Aligned memory management?

dsimcha picture dsimcha · Feb 21, 2011 · Viewed 17.5k times · Source

I have a few related questions about managing aligned memory blocks. Cross-platform answers would be ideal. However, as I'm pretty sure a cross-platform solution does not exist, I'm mainly interested in Windows and Linux and to a (much) lesser extent Mac OS and FreeBSD.

  1. What's the best way of getting a chunk of memory aligned on 16-byte boundaries? (I'm aware of the trivial method of using malloc(), allocating a little extra space and then bumping the pointer up to a properly aligned value. I'm hoping for something a little less kludge-y, though. Also, see below for additional issues.)

  2. If I use plain old malloc(), allocate extra space, and then move the pointer up to where it would be correctly aligned, is it necessary to keep the pointer to the beginning of the block around for freeing? (Calling free() on pointers to the middle of the block seems to work in practice on Windows, but I'm wondering what the standard says and, even if the standard says you can't, whether it works in practice on all major OS's. I don't care about obscure DS9K-like OS's.)
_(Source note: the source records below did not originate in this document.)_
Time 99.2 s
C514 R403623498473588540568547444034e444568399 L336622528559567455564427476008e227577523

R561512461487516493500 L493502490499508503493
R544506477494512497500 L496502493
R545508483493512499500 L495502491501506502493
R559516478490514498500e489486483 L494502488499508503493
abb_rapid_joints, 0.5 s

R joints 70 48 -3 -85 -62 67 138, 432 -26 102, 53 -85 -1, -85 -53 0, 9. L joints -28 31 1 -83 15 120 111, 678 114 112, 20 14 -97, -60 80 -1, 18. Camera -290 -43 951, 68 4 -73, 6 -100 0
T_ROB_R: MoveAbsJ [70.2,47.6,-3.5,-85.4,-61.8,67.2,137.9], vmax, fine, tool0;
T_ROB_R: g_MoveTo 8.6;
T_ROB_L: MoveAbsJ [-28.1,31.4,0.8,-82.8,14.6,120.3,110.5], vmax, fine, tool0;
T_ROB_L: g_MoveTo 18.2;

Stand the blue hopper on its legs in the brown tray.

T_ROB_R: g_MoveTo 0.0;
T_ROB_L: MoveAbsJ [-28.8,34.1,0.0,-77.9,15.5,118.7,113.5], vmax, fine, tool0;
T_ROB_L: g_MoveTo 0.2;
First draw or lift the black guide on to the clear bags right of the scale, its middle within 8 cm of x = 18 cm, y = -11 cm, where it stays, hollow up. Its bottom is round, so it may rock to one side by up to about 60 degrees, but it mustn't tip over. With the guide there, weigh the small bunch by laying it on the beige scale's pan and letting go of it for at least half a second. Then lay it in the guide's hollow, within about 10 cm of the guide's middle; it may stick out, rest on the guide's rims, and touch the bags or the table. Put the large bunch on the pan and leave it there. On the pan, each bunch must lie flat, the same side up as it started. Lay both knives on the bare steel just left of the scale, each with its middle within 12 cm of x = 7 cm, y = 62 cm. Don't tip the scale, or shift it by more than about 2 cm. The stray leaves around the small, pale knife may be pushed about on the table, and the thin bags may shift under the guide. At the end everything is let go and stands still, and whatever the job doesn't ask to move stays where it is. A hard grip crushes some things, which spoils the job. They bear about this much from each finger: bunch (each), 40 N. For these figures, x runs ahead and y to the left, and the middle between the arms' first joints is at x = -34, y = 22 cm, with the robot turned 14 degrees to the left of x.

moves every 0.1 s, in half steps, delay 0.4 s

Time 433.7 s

  3. This is the hard/interesting part. What's the best way to reallocate a memory block while preserving alignment? Ideally this would be something more intelligent than calling malloc(), copying, and then calling free() on the old block. I'd like to do it in place where possible.

Answer

paxdiablo picture paxdiablo · Feb 21, 2011
  1. If your implementation has a standard data type that needs 16-byte alignment (long long for example), malloc already guarantees that your returned blocks will be aligned correctly. Section 7.20.3 of C99 states The pointer returned if the allocation succeeds is suitably aligned so that it may be assigned to a pointer to any type of object.

  2. You have to pass back the exact same address into free as you were given by malloc. No exceptions. So yes, you need to keep the original copy.

  3. See (1) above if you already have a 16-byte-alignment-required type.

Beyond that, you may well find that your malloc implementation gives you 16-byte-aligned addresses anyway for efficiency although it's not guaranteed by the standard. If you require it, you can always implement your own allocator.

Myself, I'd implement a malloc16 layer on top of malloc that would use the following structure:

some padding for alignment (0-15 bytes)
size of padding (1 byte)
16-byte-aligned area

Then have your malloc16() function call malloc to get a block 16 bytes larger than requested, figure out where the aligned area should be, put the padding length just before that and return the address of the aligned area.

For free16, you would simply look at the byte before the address given to get the padding length, work out the actual address of the malloc'ed block from that, and pass that to free.

This is untested but should be a good start:

void *malloc16 (size_t s) {
    unsigned char *p;
    unsigned char *porig = malloc (s + 0x10);   // allocate extra
    if (porig == NULL) return NULL;             // catch out of memory
    p = (porig + 16) & (~0xf);                  // insert padding
    *(p-1) = p - porig;                         // store padding size
    return p;
}

void free16(void *p) {
    unsigned char *porig = p;                   // work out original
    porig = porig - *(porig-1);                 // by subtracting padding
    free (porig);                               // then free that
}

The magic line in the malloc16 is p = (porig + 16) & (~0xf); which adds 16 to the address then sets the lower 4 bits to 0, in effect bringing it back to the next lowest alignment point (the +16 guarantees it is past the actual start of the maloc'ed block).

Now, I don't claim that the code above is anything but kludgey. You would have to test it in the platforms of interest to see if it's workable. Its main advantage is that it abstracts away the ugly bit so that you never have to worry about it.